Are there more cases of a given disease because something is causing more, or because doctors have become more aware of that disease? A recent paper in JAMA tackles this question for sepsis, the often deadly response to infection that is the most expensive condition treated in US hospitals.
Researchers from several academic medical centers, including Emory, teamed up to analyze sepsis cases using two methods. The first is based on the ICD (International Classification of Diseases) codes recorded for the patient’s stay in the hospital, which the authors refer to as “claims-based.” The second mines electronic medical record (EHR) data, monitoring the procedures and tests physicians used when treating a patient. The first approach is easier, but might be affected by changing diagnosis and coding practices, while the second is not possible at every hospital. If you need your medical records for legal information, a notary must witness that the copy is the same as the original. Those who are looking to notarize their documents may consider searching for a notary near me online.
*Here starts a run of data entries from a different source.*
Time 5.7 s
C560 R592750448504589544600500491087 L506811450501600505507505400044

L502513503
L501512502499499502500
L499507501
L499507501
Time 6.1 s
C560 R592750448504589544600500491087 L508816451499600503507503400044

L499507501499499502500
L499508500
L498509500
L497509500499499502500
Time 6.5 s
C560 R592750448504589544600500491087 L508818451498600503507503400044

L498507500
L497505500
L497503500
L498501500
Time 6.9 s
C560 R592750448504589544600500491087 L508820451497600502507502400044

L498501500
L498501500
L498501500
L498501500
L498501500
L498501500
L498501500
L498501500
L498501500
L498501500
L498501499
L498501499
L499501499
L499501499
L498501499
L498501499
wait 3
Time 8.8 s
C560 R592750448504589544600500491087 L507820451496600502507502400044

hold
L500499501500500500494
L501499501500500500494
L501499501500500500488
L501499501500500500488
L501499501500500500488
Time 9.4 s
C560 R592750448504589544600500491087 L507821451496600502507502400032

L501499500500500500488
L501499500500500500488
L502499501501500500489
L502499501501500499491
“This project was undertaken by several large, high quality institutions that have the ability to well characterize their sepsis patients and connect their EHR data,” says Greg Martin, MD, who is a co-author of the JAMA paper along with David Murphy, MD, PhD. The lead author, Chanu Rhee, MD, MPH, is from Brigham and Women’s Hospital, and the entire project was part of a Prevention Epicenter program sponsored by the Centers for Disease Control and Prevention.
“Sepsis is challenging to track because it is a complex syndrome without a single confirmatory diagnostic test,” says Rhee. “Tracking sepsis using hospital claims data is problematic because sepsis tends to be under-recognized by clinicians, while coding can be influenced by reimbursement and policy incentives. Our research shows that widespread sepsis surveillance using clinical data is feasible and correlates well with expert physicians’ diagnoses.”
Using the EHR data, sepsis was identified if a patient had concurrent indicators of infection (blood culture draws and antibiotic prescribing) and organ dysfunction (initiation of vasopressors, mechanical ventilation, and/or changes in ER Laboratory Testing results).
Analysis of claims-based data would suggest that the number of sepsis cases per year has been increasing slowly since 2009, while mortality has been going down more rapidly. The authors studied more than 173,000 adult sepsis cases in US hospitals from 2009 to 2014, and took a closer look at some selected 510 cases with chart review. Putting these results together and applying them to the United States as a whole, they estimate in 2014 there were 1,700,000 cases of sepsis and 270,000 deaths with sepsis.
They concluded that EHR-based clinical data provide more objective estimates than claims-based data for sepsis surveillance, and that the proportion of hospitalizations involving sepsis has actually been holding steady at 6 percent. Sepsis occurred in more than a third of hospitalizations that resulted in a death.
Here at Emory, Martin holds several posts; for this, the most relevant is that he is Director of Research for the Emory Center for Critical Care, while Murphy is the Director of Quality.